Васька растерялся, не зная, как погасить самокрутку, и стесняясь своих голых ног, слабо светящихся в темноте. Самокрутку он погасил о свою пятку и, морщась от ожога и чертыхаясь про себя, прикрылся одеялом.
– Вы спите? – спросила учительница, продвигаясь к плите.
Он схватил ее в темноте за руку.
– Хватит, черт побери!
– Мне ботинки...
– А я говорю – к черту!
Он потянул ее за руку. Она, как лодка на воде, сначала слабо противясь, пошла к нему, села на кровать и, все еще двигаясь вперед, ткнулась в него, как в берег.
– Любка меня впихнула. Вон, за дверью стоит, – сказала она и заплакала.
За дверью послышался смешок и уходящие шаги.
Васька гладил ее волосы, ее плечи и все говорил, как бы вырастая над собой и над нею, как бы глядя на себя и на нее сверху.
– Не плачь. Перестань. Все образуется. Ты уедешь отсюда в город... – "А что, если она девушка? – подумалось ему тоскливо. – Так и есть, наверное девушка". – Мужа найдешь приличного...

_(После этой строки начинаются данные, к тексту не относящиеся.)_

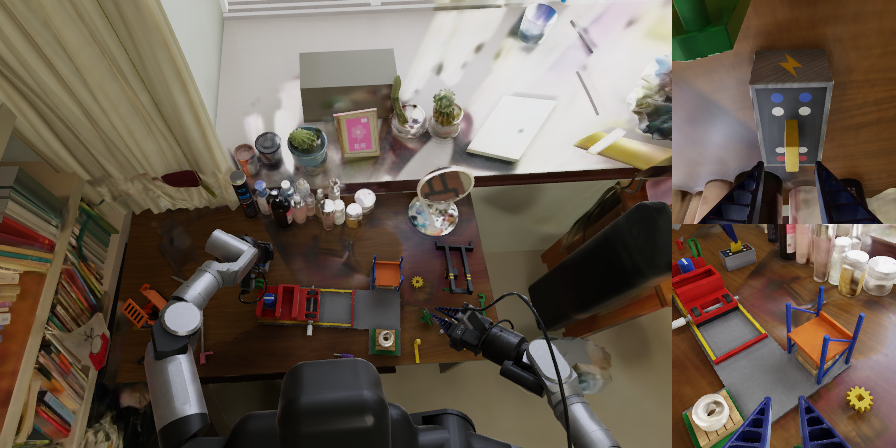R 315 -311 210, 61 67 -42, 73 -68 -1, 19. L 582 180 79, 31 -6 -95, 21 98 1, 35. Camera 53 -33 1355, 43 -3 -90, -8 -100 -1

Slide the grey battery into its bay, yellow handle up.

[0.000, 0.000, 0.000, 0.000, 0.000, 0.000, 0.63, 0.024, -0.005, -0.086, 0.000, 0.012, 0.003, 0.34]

Она отстранилась от него. Встала. И вдруг с неловкой и грозной поспешностью принялась сбрасывать с себя одежду. Оставшись нагой, сказала:
– Замолчите, пожалуйста.
Она легла и с такой же неистовой решимостью прижалась к нему.
Он гладил ее и говорил ей что-то, все говорил и говорил, и утешал, и жалел. Его теснило и душило напряженное, прижимающееся к нему тело. Он задыхался. Глох. И, уже почти оглохший, услышал:
– Мне сына. Слышите, пожалуйста. Мне сына...
Толком не поняв этих слов, Васька положил руку ей на грудь. Она съежилась. Он легонько водил пальцами по ее груди, мучительно отыскивая, что бы ей сказать такое, отчего появится легкая нежность и жар.
– А если девочку? – спросил он. – Хорошенькая будет девочка, в маму.
Ее словно судорогой свело.
– Задавлю. При рождении...
Василий икнул.
– Это не твои слова. Любкины.
– Сын будет, на войну пойдет. Погибнет – слава герою. А девочку не пущу жить. Пусть судят. – И она заскулила, голубоватая в темноте и расплывчатая.
Васька спустил ноги с кровати, нащупал табуретку с одеждой. Она схватила его за руку, зашептала, мокро тычась ему в плечо:
– Что вы? Куда? Или не понимаете – мне от вас только сын нужен. Ни поцелуев, ни любви – только сын...
– А разве он не будет моим? – спросил Васька, стыдясь своего вопроса, как словоблудия, но и не в силах его не задать.
Ее голос высох, он крошился, как тонкий белый сухарь.
– А вам-то зачем? Сделали и ушли. И мы вас не потревожим. Не беспокойтесь.
Васька одевался шумно.
– Я думаю, найдется любитель подобной искренности, – сказал он. – Гуд бай, милашка.
Завернувшись в одеяло, она уселась на край постели.
– Проваливайте... Интеллигент!
– Сами вы и есть интеллигентка. – Он ушел, хлопнув дверью.
Деревня стояла тихая, пустынная. Избы и деревья фанерно чернели. И не было ни глубины, ни пространства.
Васька пошел, не раздумывая, куда идет, – ноги вынесли его на площадь перед часовней. "А я ведь к Любке иду, – сказал он про себя и плюнул. Словно очистил рот от налипшей слизи. – Дурак, нужно было сразу идти к ней".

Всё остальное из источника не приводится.